Yang, 2005). Diese Beobachtung wird in der Literatur auf zweierlei Weise begründet: Zum einen greift das peNDF-Konzept die Unterschiede der Fermentierbarkeit von Futtermitteln nicht auf (Yang et al., 2001; Krause et al., 2002), auf der anderen Seite ist es entscheidend, auf welche Weise ein Anstieg der peNDF erreicht wird. Es besteht die Möglichkeit, die Konzentration der peNDF zu erhöhen, indem in der Ration mehr Struktur integriert wird, wodurch in der Folge der Stärkegehalt sinkt. Alternativ kann aber auch die Partikellänge der Futtermittel vergrößert werden. Wirkt sich Letzteres vor allem auf die Aufnahme der langen Faserpartikel aus, so ist bei der ersten Variante zusätzlich die Aufnahme der fermentierbaren organischen Masse betroffen (Beauchemin & Yang, 2005; Yang & Beauchemin, 2007).

Es herrscht eine enorme Komplexität bei den Interaktionen zwischen Futteraufnahme, Futtertyp, Konzentratquelle und der Fermentierbarkeit der verschiedenen Futtermittel. So kann beispielsweise die Stärke von Gerste und Weizen schneller als die von Mais abgebaut werden. Auch die Verarbeitung des einzelnen Futtermittels ist für die Abbaubarkeit relevant, da die Prozessmethode dazu führen kann, dass die Stärke im Futtermittel modifiziert und sich

in der Folge die Kinetik der Degradation verändert (Zebeli et al., 2010). Zu berücksichtigen sind zudem Faktoren wie die Zeit des Mischvorganges im Futtermischwagen, die Möglichkeit des Aussortierens von bestimmten Futterbestandteilen, Futterplatzverhältnis und die

Fütterungsfrequenz (Kleen & Cannizzo, 2012).

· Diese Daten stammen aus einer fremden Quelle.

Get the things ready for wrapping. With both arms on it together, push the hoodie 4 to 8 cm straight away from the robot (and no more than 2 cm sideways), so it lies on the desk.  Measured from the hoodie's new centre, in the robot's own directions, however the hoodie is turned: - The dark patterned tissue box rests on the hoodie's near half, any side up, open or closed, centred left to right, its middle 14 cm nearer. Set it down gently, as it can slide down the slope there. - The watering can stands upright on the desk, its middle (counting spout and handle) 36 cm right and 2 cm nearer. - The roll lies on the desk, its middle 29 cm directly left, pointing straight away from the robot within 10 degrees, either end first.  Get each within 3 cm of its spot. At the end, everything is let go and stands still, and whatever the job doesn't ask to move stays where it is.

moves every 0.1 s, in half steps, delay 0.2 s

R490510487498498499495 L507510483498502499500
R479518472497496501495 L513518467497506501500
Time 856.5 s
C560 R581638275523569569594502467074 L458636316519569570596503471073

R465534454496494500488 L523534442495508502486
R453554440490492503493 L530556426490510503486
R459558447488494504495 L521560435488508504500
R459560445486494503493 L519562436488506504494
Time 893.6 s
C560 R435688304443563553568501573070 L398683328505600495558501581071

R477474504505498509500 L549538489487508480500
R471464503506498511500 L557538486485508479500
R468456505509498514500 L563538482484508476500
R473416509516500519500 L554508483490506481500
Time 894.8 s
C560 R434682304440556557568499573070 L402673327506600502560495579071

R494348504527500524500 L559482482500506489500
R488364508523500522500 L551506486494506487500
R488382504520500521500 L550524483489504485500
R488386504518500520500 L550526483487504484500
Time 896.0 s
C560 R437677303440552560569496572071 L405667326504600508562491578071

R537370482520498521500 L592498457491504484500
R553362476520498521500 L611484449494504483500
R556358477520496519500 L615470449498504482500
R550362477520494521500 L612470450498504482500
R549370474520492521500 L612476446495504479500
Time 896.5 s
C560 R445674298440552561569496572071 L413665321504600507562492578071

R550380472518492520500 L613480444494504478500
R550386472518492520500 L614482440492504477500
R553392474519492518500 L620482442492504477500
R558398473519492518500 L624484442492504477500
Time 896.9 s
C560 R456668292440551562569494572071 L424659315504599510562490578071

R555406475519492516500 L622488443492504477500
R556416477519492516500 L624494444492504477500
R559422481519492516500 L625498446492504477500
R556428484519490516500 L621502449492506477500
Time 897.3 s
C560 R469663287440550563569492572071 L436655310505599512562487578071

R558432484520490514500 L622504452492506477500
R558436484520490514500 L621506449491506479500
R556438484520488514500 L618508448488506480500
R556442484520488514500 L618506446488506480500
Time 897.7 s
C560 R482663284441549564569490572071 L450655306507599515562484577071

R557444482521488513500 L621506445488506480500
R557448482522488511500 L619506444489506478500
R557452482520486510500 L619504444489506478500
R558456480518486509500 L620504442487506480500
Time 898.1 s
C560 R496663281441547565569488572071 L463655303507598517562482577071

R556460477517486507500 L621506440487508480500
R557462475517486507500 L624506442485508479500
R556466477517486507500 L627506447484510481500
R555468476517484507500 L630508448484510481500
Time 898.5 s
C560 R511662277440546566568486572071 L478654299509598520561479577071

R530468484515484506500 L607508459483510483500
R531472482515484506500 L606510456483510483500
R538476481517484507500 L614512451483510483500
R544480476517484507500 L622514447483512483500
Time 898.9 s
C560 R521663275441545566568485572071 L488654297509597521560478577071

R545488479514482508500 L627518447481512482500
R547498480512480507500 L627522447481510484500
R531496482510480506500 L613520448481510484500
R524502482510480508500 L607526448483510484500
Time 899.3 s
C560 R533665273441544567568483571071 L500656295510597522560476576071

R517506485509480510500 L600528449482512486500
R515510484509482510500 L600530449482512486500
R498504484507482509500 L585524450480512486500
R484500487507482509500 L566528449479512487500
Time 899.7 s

Aufgrund dieser vielfältigen Beziehungen besteht eine gewisse Unsicherheit bei der

Definierung der pH-Antwort im Pansen. Diese Faktoren zusammengenommen, machen es so schwierig, die Effekte der peNDF auf die ruminale Fermentation quantitativ zu

charakterisieren und für die Prävention von SARA zu nutzen (Zebeli et al., 2008).

Bislang existieren daher nur ungefähre Richtwerte um von der peNDF auf das Risiko einer SARA zu schließen. Demnach wird ein Absinken des pH-Wertes in den für SARA kritischen Bereich verhindert, wenn mindestens 12,5% peNDF>8 in der Trockensubstanz (TS) der Gesamtration vorhanden sind (Plaizier, 2004, Beauchemin, 2007, Rossow, 2008). Von Zebeli et al. (2008) wird ein Wert von 30 bis 33% peNDF>1,18 bzw. 18,5% peNDF>8 in der TS der Ration als optimal angegeben, um das Risiko einer SARA zu minimieren.

Festzuhalten bleibt, dass die hier aufgeführten Erkenntnisse aus experimentellen und nicht aus Feldversuchen stammen. Kleen & Cannizzo (2012) stellen in diesem Zusammenhang die Frage, ob die bislang durchgeführten Versuche tatsächlich die Situation im Feld wiedergeben.